「壊して、しまいました。…申し訳ございません。」
そして極上笑顔のまま俺の目の前まで来た男は。俺の右手を引っ掴むと、その手の上にパラリパラリと木材の破片を降り注ぎ始めた。
…………その、木片たちの正体は…………
「っ!!!!????」
その正体に気付いた瞬間に、俺は息と共に心臓の動きさえも止めるほどに動揺してしまった。

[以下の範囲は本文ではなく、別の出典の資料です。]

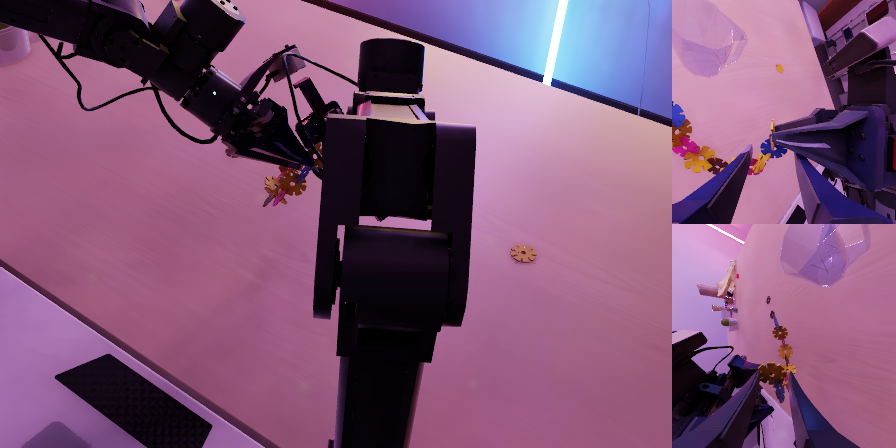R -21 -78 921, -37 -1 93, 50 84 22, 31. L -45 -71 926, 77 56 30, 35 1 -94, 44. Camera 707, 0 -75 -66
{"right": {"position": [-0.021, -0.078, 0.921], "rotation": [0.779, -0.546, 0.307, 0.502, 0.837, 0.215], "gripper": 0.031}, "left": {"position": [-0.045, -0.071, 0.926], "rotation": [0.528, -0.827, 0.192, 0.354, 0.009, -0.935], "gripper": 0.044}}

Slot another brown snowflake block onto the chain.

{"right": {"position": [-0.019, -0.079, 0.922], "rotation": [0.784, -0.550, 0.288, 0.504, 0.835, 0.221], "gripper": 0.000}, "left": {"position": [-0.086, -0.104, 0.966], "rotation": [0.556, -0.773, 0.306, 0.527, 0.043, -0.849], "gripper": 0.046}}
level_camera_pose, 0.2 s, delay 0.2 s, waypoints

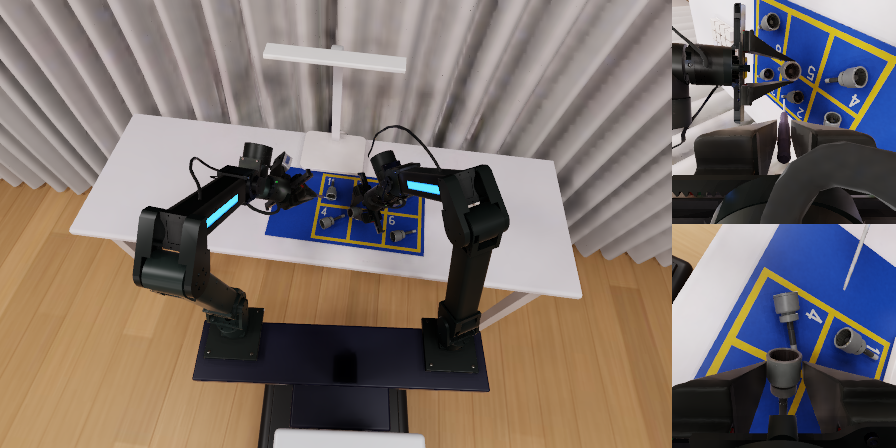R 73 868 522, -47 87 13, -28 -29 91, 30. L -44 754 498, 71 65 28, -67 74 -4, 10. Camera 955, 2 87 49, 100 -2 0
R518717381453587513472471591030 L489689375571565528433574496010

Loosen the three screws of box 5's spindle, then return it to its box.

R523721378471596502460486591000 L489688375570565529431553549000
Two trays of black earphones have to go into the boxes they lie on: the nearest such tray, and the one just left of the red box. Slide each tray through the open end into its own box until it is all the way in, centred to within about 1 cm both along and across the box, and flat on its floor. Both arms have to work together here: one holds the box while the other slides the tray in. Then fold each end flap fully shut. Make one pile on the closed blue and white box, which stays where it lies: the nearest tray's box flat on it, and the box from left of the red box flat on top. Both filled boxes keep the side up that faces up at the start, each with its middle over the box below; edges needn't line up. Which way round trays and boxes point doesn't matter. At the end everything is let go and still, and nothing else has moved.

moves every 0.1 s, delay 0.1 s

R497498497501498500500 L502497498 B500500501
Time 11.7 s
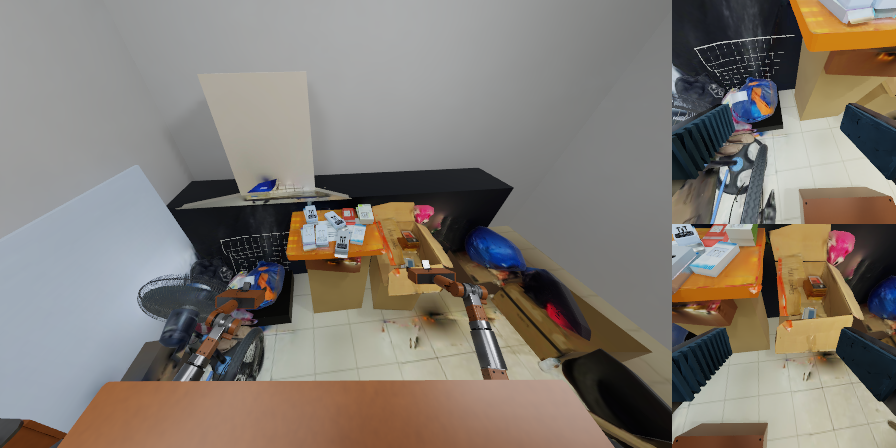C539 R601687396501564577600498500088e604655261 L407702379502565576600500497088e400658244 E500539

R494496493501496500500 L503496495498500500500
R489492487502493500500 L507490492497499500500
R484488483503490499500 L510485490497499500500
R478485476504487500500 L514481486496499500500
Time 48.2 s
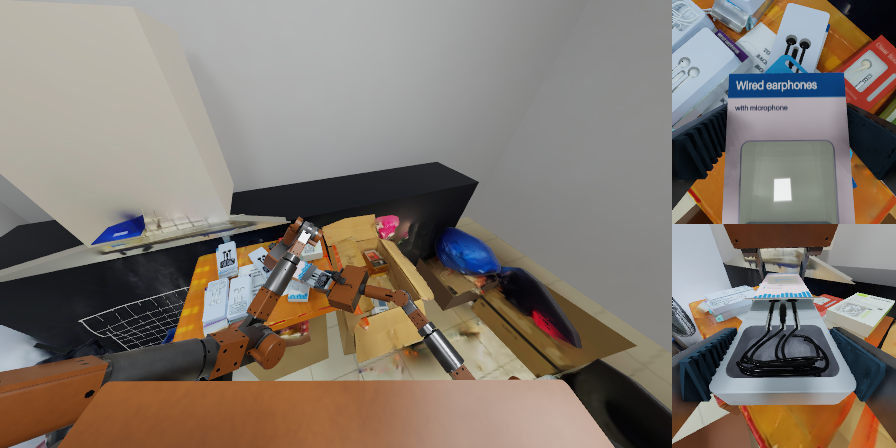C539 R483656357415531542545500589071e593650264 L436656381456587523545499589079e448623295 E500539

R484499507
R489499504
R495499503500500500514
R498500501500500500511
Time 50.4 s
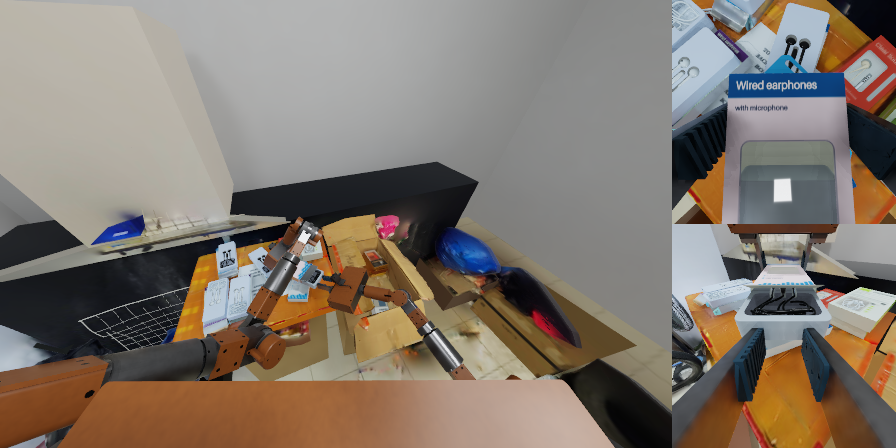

……俺が先ほど、嬉々として蓮に渡した木製のモノ。……
材質の桜にこだわった、俺のお気に入りの音を響かせる、木製カチンコ。
そのカチンコだったはずのものが…今、俺の右手の中で、単なる木くずと化しているのだ。
「弁償しますので。本当にすみません。」
殊勝に謝ってみせる男の手から俺の手に渡ったそのカチンコだったはずのもの。それは粉々に砕かれて、元の形なんて想像もできない。
「ちょっと力が入ってしまいまして。」
「そ、そうか……。」
何これ、どこに力点を置いたらこんな状態にしてしまえる?どうやったら素手でこんな風に木端微塵にしてしまえるんだ!?
混乱する頭は、どうでもいい事を考え始める。
多分、その脳の処理は正しい判断だ。何がどうなって、こういう事態になったのかを正確に理解しようとしたら、多分俺は今、死ぬ。そんな気がする。
「あぁ。それと、監督。ありがとうございます。」
「え?」
そんな俺の耳に、突然感謝の言葉が飛び込んでくる。
「あと一秒、カットが遅ければ……。大惨事を起こしてしまうところでした。」
「っ!!!!?????」
にっこりと笑ってとんでもないことを言った男は、怯える俺の表情を満足気に見つめた後、何気ない口調で会話を続行した。
「今日の撮影、まだ続けますか?」
「いや、もう今日は終わりだ!!」
「そうですか。最上さんを連れて帰っても?」
「問題ない!!すぐさま連れて帰れ!!」
問われたことに俺は反射的に応えていたが、現在命の危機にある俺は、全てに対して最も適した答えを返すことができていた。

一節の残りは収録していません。